Taman Tiara Titiwangsa residents stand firm against high density projects

Land parcel proposed for mixed commercial development for a condominium with 1,500 housing units (left plot)

KUALA LUMPUR: The battle to end all mixed commercial development in Taman Tiara Titiwangsa may not be over just yet.

For now, the proposed mixed commercial development is a no go, but should the developer of the proposed condominium blocks reapply for the project, residents will have to go through another round of public objection hearings under Rule 5 of the Federal Territory Planning Act 1982, according to residents’ spokesperson Sylvester Navaratnam.

This is something which the residents of the low density area do not want.

“Taman Tiara Titiwangsa used to be Kampung Seavoy, an old settlement (part of Kampung Air Panas, a Chinese New Village) where land was reserved for senior civil servants.

“Tanah Anugerah, they called it, because these plots of land were reserved for the senior government servants as a token of appreciation for their service to the country.

“In the 2012 Draft Kuala Lumpur City Plan (DKLCP), this plot of land (7.66 acres) was marked as a community centre and football field. But now they want to change it to residential-commercial,” said Navaratnam.

He said there was clear conflict of interest on the part of Kuala Lumpur City Hall (DBKL) because of the presence of certain individuals on the board of trustees of Yayasan Wilayah Persekutuan (YWP) which owned the piece of land for the proposed project in Taman Tiara Titiwangsa.

At the time (March 2017), the trustees were (former) federal territories minister Tengku Adnan Mansor, his deputy then M Loga Bala and then Kuala Lumpur mayor Mohd Amin Nordin Abd Aziz.

“So who will apply for change of land use? It will be YWP. And who sits on YWP? The mayor and federal territories minister.

“How can you own the land, approve and give it to yourself? That is conflict of interest. Can it be done like that?” Navaratnam asked.

At the moment, Navaratnam said, if the developers wanted to, they would have to submit a new application with new plans of a scaled down project.

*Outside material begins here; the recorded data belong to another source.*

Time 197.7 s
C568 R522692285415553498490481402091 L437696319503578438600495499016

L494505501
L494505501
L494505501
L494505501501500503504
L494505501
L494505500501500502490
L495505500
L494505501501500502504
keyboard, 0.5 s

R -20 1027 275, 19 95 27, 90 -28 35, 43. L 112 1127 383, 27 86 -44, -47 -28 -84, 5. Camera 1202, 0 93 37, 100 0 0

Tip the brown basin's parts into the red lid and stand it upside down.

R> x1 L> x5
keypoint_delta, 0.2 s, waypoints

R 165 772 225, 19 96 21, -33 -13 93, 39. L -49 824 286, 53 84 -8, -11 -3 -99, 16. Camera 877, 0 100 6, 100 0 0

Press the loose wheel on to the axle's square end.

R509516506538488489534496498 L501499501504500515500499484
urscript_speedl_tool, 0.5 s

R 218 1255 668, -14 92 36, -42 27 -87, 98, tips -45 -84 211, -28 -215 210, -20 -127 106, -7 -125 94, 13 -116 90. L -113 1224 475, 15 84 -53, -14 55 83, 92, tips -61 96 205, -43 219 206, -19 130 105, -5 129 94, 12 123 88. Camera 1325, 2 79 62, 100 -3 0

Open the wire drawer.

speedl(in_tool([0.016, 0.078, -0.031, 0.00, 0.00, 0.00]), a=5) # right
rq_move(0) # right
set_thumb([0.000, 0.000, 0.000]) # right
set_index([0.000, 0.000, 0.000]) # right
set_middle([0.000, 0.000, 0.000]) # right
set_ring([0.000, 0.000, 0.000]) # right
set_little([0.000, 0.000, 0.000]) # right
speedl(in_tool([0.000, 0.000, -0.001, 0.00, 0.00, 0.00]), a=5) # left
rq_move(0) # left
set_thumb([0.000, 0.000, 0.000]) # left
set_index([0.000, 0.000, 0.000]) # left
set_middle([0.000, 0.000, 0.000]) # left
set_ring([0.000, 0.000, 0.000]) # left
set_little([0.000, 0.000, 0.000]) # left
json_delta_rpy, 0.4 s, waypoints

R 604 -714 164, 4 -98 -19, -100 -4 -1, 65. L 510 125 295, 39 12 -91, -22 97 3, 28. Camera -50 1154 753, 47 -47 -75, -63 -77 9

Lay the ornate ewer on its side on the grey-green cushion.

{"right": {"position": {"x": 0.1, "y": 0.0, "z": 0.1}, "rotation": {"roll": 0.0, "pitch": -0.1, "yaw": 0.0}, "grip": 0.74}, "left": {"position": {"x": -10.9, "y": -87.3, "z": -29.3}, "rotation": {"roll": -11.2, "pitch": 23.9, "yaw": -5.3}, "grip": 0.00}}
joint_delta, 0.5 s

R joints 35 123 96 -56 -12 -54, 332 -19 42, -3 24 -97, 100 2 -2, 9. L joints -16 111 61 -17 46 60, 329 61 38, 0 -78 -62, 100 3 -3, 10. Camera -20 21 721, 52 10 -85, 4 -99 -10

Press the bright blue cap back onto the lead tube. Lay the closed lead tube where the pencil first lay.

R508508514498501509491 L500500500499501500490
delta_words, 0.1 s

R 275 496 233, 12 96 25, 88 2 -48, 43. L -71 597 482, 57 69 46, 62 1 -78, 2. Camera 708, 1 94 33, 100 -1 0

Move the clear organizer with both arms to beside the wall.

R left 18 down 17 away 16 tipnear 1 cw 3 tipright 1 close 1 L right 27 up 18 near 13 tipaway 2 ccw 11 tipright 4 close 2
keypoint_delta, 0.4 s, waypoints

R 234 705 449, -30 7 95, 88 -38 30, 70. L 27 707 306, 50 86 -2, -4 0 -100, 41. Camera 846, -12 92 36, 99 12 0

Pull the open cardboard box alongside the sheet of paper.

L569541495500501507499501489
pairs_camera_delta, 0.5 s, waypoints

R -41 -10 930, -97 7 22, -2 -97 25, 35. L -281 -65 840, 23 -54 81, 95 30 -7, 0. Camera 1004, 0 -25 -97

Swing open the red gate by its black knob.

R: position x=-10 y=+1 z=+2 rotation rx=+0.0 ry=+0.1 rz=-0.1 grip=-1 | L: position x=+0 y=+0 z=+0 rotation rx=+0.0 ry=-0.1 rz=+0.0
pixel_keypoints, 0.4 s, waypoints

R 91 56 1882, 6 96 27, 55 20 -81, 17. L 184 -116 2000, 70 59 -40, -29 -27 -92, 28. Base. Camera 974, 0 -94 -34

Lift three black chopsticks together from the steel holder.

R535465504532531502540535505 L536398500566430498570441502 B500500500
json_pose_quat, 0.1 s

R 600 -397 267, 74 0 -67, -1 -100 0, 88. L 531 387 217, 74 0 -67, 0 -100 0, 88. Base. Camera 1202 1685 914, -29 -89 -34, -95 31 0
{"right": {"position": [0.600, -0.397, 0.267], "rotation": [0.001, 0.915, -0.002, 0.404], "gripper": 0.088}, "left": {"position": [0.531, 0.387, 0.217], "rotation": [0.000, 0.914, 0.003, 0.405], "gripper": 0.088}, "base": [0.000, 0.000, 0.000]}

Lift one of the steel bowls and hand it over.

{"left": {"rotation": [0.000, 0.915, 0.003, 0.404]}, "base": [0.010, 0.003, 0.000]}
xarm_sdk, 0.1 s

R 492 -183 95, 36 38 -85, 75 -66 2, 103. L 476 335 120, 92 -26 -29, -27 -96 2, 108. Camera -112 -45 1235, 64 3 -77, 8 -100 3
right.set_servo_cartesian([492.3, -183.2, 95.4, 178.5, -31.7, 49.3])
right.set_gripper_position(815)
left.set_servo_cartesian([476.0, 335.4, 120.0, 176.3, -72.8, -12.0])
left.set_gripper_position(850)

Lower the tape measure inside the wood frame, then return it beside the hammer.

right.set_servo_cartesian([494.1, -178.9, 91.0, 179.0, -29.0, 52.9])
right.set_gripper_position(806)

Previously, the proposal was for a condominium with 1,500 housing units. This means that the population density would go up to 800 residents per acre.

Taman Tiara Titiwangsa was capped for a density of 32 residents per acre.

Taman Tiara Titiwangsa spokesperson Sylvester Navaratnam.

Residents are slightly relieved now that the Court of Appeal has declared a public objection hearing by DBKL for a high-density project on Yayasan Wilayah Persekutuan land null and void.

The residents cited grounds that they were unable to present their case in a “meaningful” way under the Rule 5 hearing which is designed to allow public participation in areas of planning and development control.

“As it is there is very little land left in Kuala Lumpur. In this area, the roads cannot take on any more traffic.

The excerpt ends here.